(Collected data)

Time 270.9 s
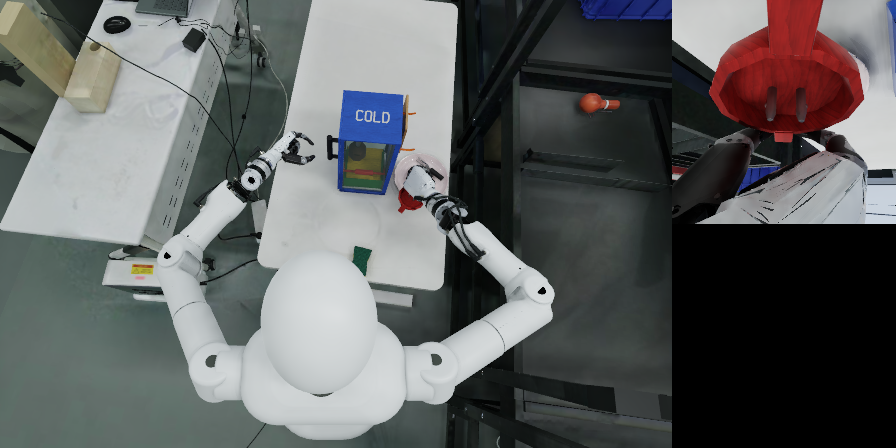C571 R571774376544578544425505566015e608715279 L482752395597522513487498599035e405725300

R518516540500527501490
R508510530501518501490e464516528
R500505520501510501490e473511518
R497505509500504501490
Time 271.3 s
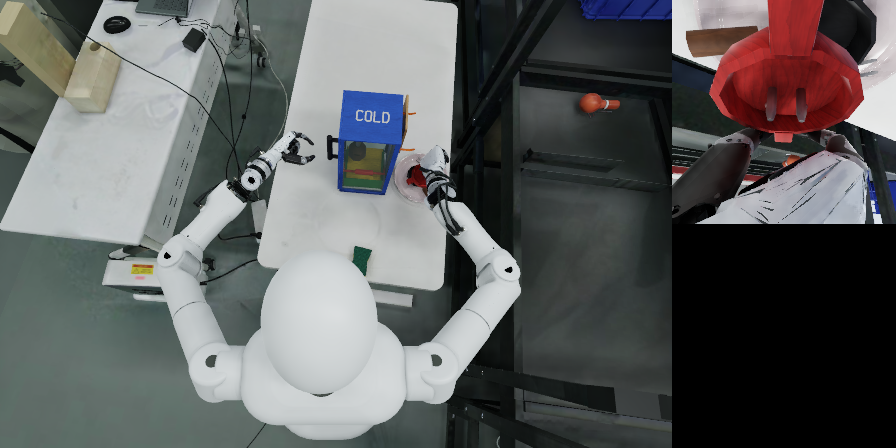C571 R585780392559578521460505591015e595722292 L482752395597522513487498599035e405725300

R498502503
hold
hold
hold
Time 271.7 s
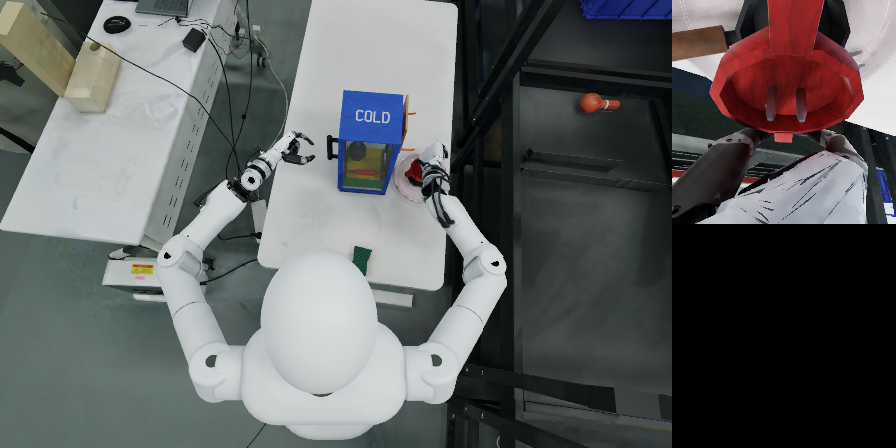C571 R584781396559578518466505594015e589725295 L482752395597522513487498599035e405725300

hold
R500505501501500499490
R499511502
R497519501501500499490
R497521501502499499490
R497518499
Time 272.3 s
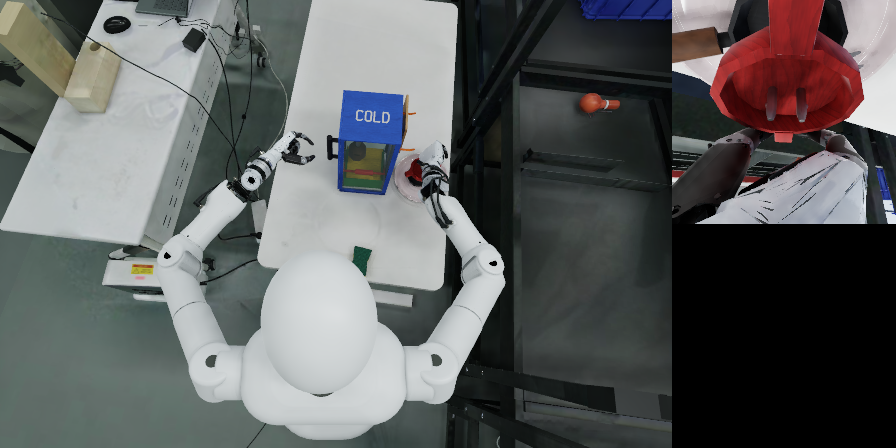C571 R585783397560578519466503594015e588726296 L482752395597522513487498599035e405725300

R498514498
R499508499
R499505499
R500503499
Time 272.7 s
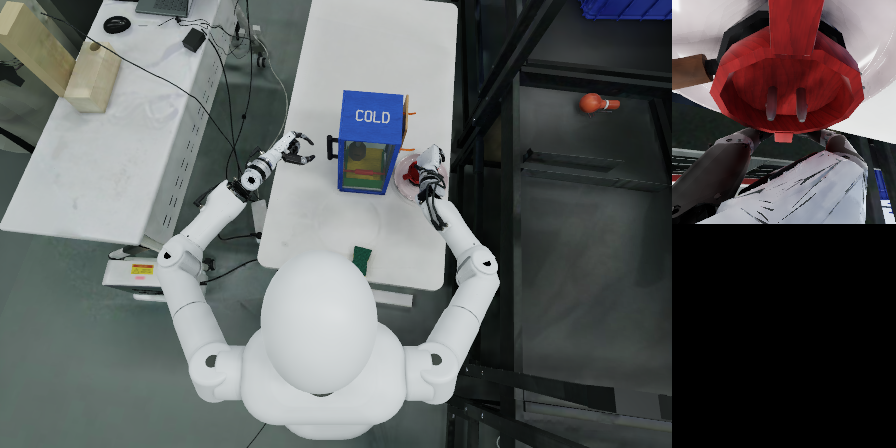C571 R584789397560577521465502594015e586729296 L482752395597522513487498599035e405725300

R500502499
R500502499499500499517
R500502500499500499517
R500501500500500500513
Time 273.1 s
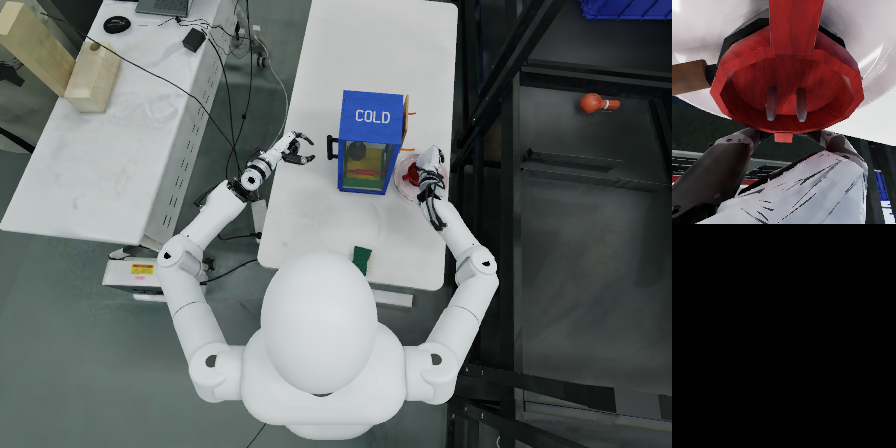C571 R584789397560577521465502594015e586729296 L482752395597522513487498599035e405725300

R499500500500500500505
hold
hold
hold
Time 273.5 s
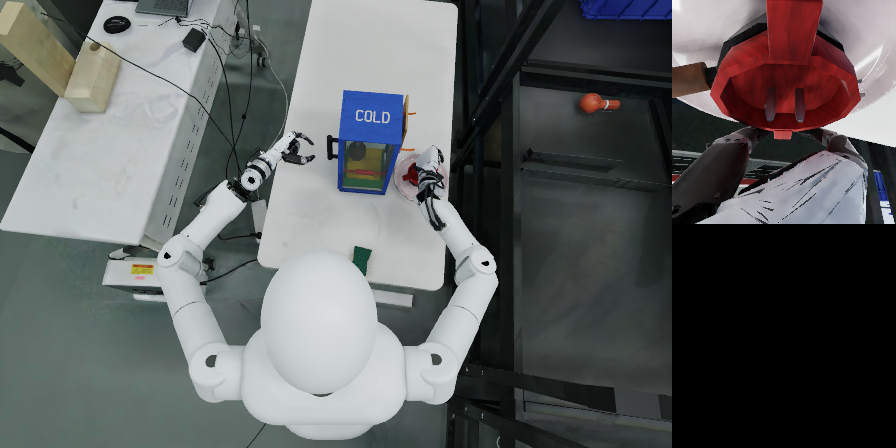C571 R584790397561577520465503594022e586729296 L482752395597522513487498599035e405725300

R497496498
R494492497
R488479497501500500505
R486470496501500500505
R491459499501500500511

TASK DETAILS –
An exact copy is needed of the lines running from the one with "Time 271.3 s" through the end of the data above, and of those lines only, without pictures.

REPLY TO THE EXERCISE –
Time 271.3 s
C571 R585780392559578521460505591015e595722292 L482752395597522513487498599035e405725300

R498502503
hold
hold
hold
Time 271.7 s
C571 R584781396559578518466505594015e589725295 L482752395597522513487498599035e405725300

hold
R500505501501500499490
R499511502
R497519501501500499490
R497521501502499499490
R497518499
Time 272.3 s
C571 R585783397560578519466503594015e588726296 L482752395597522513487498599035e405725300

R498514498
R499508499
R499505499
R500503499
Time 272.7 s
C571 R584789397560577521465502594015e586729296 L482752395597522513487498599035e405725300

R500502499
R500502499499500499517
R500502500499500499517
R500501500500500500513
Time 273.1 s
C571 R584789397560577521465502594015e586729296 L482752395597522513487498599035e405725300

R499500500500500500505
hold
hold
hold
Time 273.5 s
C571 R584790397561577520465503594022e586729296 L482752395597522513487498599035e405725300

R497496498
R494492497
R488479497501500500505
R486470496501500500505
R491459499501500500511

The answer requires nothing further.